Week 2 Content based filtering

I was trying to understand how would model learn the parameters
vu and vm

in context to collaborative filtering would it be identical to how we learned w and x but now its just that the vu and vm are the outputs of neural networks so there would be more complicated calculations to actually get the results of all the derivatives and etc.?
if i understand it correctly i would appreciate if some1 could say it haha
if not tell id appreciate if you could tell me how it would work
to summarize i understand it that the gradient descent would be identical to the one from collaborative filtering but now with vu and vm parameters to update instead of w,x,b

Hello @Michal_Bober,

That’s an interesting angle!

I believe you have got the idea. Here is my version: in content-based, we need a few layers to convert existing features into some useful non-linear features (vu and vm). In collaborative filtering, there is no existing features. w and x are the useful features that are learnt, and if your w and x are already obtained through learning, there is no need to a learn additional layer to convert them into something else.


Thanks for the response I would like to know more about the process how model would learn these parameters how gradient descent would work here for example

Hello @Michal_Bober,

Just like a Linear regression problem can use gradient descent to learn parameters to achieve the minimum mean squared cost, and Logistic regression problem can use gradient descent to learn parameters to achieve the minimum logistic cost, the content-based filtering problem in the Lab uses gradient descent to learn parameters to achieve the minimum mean squared cost.

Each training step moves the trainable parameters a bit towards to a minimum cost. This is what a gradient descent step does. After many steps, hopefully, we get to a set of parameters that minimizes well the cost.

For more details, I suggest you to review Course 1 (Week 1 and Week 3) for the ideas behind gradient descent in a Linear regression problem and a Logistic regression problem. However, it is just the same idea as what we are doing in Content-based.

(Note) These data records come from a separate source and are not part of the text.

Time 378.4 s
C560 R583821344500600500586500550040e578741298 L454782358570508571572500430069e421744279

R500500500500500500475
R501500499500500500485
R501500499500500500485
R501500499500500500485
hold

In content-based filtering, we must compute both “w” and “b” values, similar to collaborative filtering based on users or movies. Should we calculate the “w” and “b” values per movie or users ? or what ? i’m bit confuse on that if i want to implement content based filtering from scratch do i need to calculate w or b per users or movies?

Hi @maDan_kD,

Content based filtering and Colaborative filtering are two different approaches. I recommend you to review the lectures but I can give you a brief summary here.

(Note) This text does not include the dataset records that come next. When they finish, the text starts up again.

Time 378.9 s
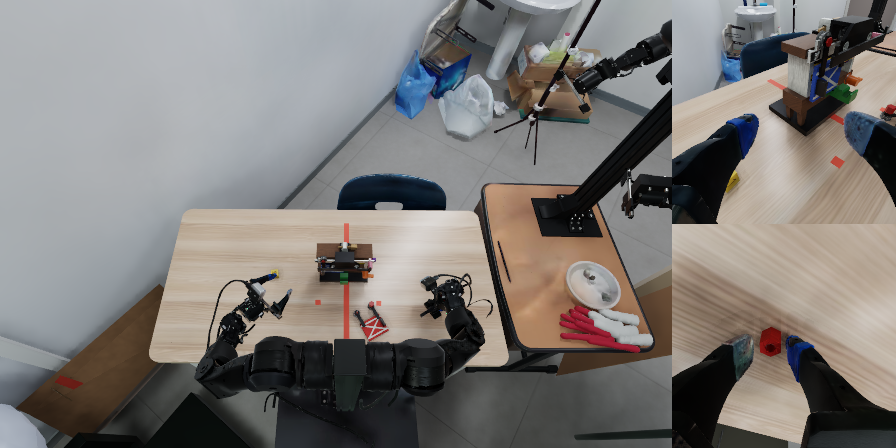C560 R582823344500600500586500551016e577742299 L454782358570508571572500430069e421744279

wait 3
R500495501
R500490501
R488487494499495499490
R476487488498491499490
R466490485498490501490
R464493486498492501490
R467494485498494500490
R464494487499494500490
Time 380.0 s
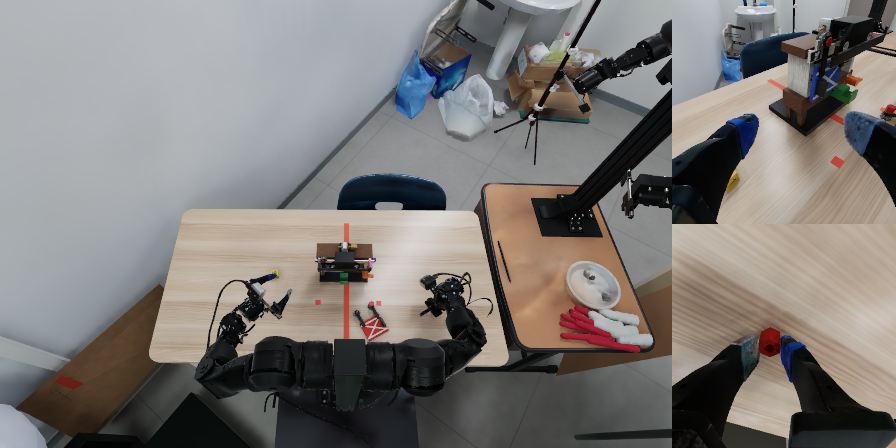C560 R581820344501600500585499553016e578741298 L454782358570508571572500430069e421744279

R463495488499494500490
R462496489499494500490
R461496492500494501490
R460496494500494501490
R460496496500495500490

Collaborative filtering assumes one set of trainable parameters per movie and one set per user because neither of them comes with any feature. In Content-based filtering, however, every user and movie comes with a set of features, so we do not have one set of trainable weights for each user or movie, instead, we have one neural network for users (NOT per user) and one network for movies (NOT per movie), and the networks convert an user’s existing features into an embedding, and convert a movie’s existing features into another embedding.

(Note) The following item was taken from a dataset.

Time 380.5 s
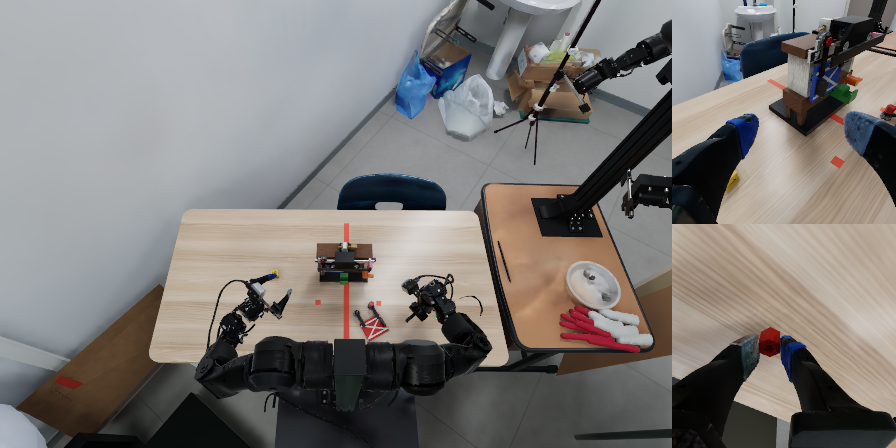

In Collaborative filter, the comparison of an user and an movie is through applying a similarity function on the trainable weights of the user and the movie, however, in Content-based, the comparison is through applying a similarity function on the converted embeddings of the user and the movie.

I hope you have seen the difference - for Collaborative, we learn the embeddings directly, but for Content-based, we learn neural networks to convert features into embeddings.

Please review the lectures given my answer in mind, and if you still have follow-ups, let me know here.


So if users and movies have 100 features we need to calculate 100 weights for all users and 100 weights for all movies rather then 100 weights for every user or movie. may i correct?

If you are still asking about Content-based filtering, then the number of weights depends on your neural network architecture. You build a neural network that accepts the given features, and output an embedding. The neural network contains weights, and the number of weights depends on the architecture of it. You have more weights if you have more layers. You have more weights if you have more nodes. The number of layers and number of nodes are your design, and are justified by performance, so no one can tell you how many layers, how many nodes, or how many weights it is going to take to make good neural networks that do the job well.

I also suggest you to go through the assignment for content-based filtering, because you will be asked to build some neural networks, and you can count the number of weights there. Keep in mind that the architecture is free to be changed as long as you want to try a different one with the aim of improving the performance, so no matter how many weights you see in that assignment, don’t take that as a hard rule. It is going to be just one of the many possible choices.

oh thanks now i understand it.


If it is OK, I am going to use the same topic because I have a related questions. How do we know that the Vu and Vm are actually correlated. Isn’t that a wild guess. We are basically relying on the fact that the initial 128 user features considered will somehow resume in something that will map into 32 features, and that the initial 256 movie features considered will resume in also 32 features that will correlate 32 movie features. Is that correct or there is more to it?

Hello @Thierry_Kouthon,

We will know they are helpless if the performance turns out to be super poor. That’s the idea - you let the model performance to say for itself.

Ofcourse, we human can do as much as we can to supply Vu and Vm with features that we believe to useful in predicting the rating - note that we don’t need to make sure the features of user to be correlated with movie anyhow, though we don’t need to exclude them either. The idea is, we supply the features, gradient descent will decide how to convert them into the same 32 dimensional space that will yield good predictions.

So, to answer your question, we don’t know for sure at first, but we will find out as we monitor how the performance improves over the training process.


Hi Raymond,

Sorry, for getting so late on this. You explanation makes sense. It is basically trial and error.



No worries, Thierry. We all visit here at the right time :wink:

And I agree with you.